The authorities appeared overwhelmed with the task of scouring the tornado's path – an area six miles long and nearly a mile wide – for survivors and victims, while drawing up lists of the dead and missing. With blocked streets and neighbourhoods strewn with impenetrable layers of wreckage, it remained impossible to determine whether all the dead had been found or if some survivors were still trapped.

"Look, that's my roof over there. There could be someone under there right now. I don't know," Jason Hobson, 36, said. He and his wife, Khya, rummaged through his house for belongings. With no roof and two outside walls missing, the home sits now in a sea of jumbled bricks, snapped tree limbs, steel sheeting and crumpled cars.

The city remains unable to give up the task of searching for survivors. "I am hopeful," the Joplin fire chief Mitch Randles said. "We've had stories from earthquakes and tsunamis and other disasters of people being found two or three weeks later, and we are hopeful we'll have a story like that to tell."

Part of the frustration for many families has been the fluctuating numbers of missing persons, which until yesterday had stood at 1,500. The figure was cut down to 232 as more people, many of whom fled town, have checked in with the authorities.

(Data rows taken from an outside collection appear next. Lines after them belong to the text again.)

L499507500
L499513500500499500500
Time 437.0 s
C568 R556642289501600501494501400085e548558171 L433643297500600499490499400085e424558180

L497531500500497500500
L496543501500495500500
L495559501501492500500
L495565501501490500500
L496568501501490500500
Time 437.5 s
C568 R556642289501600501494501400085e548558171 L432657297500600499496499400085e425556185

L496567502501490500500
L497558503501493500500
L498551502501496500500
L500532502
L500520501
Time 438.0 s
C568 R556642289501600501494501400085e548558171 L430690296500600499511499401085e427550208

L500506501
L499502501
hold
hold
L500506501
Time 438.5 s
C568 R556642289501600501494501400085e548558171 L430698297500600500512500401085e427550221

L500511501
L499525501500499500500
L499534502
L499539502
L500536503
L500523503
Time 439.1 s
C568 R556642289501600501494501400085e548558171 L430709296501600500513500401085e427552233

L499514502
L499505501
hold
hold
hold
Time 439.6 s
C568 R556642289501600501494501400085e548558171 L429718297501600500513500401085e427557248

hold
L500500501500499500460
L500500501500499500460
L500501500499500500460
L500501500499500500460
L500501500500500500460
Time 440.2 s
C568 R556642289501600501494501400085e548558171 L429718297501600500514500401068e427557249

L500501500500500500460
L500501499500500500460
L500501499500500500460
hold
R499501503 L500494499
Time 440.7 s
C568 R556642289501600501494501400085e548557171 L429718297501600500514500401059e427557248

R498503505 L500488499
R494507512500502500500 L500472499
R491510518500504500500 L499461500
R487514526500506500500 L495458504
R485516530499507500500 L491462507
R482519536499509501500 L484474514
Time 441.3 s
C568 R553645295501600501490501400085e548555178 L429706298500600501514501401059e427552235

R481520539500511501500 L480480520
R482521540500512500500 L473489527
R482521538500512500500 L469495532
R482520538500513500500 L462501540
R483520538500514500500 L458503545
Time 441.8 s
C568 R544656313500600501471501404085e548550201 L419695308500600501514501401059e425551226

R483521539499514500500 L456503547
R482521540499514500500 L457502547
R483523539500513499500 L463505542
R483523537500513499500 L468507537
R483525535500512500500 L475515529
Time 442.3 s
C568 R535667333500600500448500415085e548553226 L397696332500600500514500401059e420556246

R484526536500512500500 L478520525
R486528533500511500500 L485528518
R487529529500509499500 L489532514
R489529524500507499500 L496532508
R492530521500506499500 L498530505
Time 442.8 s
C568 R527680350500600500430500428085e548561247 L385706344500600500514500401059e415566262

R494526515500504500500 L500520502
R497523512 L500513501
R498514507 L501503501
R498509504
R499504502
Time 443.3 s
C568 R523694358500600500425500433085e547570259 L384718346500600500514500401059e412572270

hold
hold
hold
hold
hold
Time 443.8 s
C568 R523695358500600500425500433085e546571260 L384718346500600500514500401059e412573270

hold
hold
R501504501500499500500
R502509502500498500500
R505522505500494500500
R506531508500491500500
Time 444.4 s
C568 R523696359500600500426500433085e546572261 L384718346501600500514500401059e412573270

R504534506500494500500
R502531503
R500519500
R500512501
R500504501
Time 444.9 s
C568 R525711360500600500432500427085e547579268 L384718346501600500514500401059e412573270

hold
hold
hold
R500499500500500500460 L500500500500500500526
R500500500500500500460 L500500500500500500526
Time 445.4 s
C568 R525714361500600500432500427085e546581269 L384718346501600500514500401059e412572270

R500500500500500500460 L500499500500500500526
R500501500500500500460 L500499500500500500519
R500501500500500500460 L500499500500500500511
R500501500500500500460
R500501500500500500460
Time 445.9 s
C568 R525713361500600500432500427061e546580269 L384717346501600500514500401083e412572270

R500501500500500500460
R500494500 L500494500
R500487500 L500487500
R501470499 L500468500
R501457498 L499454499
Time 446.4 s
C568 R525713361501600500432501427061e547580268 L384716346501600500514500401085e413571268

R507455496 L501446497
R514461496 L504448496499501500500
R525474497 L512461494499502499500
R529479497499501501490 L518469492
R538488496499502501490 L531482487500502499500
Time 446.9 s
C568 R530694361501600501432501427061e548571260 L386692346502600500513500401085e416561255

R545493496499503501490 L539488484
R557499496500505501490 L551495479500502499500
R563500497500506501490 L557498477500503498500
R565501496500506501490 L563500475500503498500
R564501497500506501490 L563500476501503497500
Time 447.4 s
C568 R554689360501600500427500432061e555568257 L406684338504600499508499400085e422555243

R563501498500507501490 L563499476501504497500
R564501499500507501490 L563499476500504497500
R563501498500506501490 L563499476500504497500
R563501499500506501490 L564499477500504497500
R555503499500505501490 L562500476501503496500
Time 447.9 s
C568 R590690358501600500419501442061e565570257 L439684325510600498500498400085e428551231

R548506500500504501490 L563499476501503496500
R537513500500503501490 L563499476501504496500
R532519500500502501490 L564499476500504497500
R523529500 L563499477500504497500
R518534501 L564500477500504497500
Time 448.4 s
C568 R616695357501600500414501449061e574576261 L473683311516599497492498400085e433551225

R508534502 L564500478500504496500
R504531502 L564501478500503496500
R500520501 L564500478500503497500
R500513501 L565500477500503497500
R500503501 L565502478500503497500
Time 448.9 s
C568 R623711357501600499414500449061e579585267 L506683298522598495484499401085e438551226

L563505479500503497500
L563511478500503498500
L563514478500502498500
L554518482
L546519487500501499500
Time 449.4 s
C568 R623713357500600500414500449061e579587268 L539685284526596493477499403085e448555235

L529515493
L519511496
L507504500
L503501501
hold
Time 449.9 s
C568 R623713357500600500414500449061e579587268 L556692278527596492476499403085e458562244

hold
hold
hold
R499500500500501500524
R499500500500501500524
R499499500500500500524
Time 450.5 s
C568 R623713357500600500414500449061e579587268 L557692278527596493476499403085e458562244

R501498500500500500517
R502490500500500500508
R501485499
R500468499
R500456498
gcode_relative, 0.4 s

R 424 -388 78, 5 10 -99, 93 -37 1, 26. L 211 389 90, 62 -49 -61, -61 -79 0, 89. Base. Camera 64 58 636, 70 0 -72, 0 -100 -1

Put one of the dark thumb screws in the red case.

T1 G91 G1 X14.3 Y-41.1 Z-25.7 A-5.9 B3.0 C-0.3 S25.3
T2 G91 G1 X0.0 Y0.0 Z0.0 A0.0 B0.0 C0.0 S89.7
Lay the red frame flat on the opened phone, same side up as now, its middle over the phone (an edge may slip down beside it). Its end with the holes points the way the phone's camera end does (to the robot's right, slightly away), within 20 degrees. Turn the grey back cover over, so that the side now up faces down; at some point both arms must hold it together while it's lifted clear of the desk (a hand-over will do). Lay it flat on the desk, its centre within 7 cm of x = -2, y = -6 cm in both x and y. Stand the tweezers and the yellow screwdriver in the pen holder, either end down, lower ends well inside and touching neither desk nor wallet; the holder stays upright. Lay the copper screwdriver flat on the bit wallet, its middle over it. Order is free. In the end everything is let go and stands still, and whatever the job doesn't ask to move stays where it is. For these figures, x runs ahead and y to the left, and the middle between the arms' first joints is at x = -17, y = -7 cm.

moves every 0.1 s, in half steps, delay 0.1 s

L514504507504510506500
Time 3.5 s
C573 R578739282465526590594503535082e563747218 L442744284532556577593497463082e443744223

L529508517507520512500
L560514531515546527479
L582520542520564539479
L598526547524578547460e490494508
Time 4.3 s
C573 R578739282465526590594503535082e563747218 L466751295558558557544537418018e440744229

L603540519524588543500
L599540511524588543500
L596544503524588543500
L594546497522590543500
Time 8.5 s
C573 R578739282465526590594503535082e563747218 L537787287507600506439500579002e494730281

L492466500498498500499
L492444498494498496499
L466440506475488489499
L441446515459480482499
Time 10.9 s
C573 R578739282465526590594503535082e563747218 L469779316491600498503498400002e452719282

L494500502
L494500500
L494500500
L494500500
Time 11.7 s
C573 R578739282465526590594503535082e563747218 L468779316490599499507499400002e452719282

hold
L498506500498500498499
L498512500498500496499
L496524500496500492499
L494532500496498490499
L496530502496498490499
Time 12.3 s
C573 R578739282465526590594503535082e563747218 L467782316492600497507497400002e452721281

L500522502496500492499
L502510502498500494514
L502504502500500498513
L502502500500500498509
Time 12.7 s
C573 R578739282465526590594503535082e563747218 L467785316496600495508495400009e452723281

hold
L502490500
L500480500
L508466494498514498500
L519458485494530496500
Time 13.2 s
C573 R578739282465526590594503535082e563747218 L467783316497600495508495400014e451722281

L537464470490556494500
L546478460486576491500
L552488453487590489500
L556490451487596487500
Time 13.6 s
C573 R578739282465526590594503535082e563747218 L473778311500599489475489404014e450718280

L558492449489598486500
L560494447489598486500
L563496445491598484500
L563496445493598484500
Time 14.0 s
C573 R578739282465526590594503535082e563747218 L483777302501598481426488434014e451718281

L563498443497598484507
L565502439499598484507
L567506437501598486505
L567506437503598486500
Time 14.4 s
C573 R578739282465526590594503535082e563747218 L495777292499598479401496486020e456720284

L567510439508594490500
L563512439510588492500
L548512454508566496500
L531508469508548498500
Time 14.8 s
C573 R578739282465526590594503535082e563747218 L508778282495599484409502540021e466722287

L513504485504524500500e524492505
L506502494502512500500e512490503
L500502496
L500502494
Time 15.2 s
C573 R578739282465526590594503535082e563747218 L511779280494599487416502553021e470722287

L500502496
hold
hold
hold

"Our goal is to get that number to zero," Andrea Spillars, deputy director of the state's Department of Public Safety, told reporters in a morning news conference. "We will dedicate as much state resources as needed around the clock to ensure those families who have loved ones that they cannot find are connected."

Among those still missing was Will Norton, the young man sucked through the sunroof of his father's Hummer as they drove home from a High School graduation ceremony late on Sunday afternoon. They were just short of the relative safety of their home when the tornado hit.

Finally finding someone can, of course, mean confirming a worst fear. A 16-month-old boy, Skyular Logsdon, who was ripped from his mother's arms during the tornado, was found dead in the area, his father confirmed just yesterday. The disappearance of the infant had made headlines worldwide.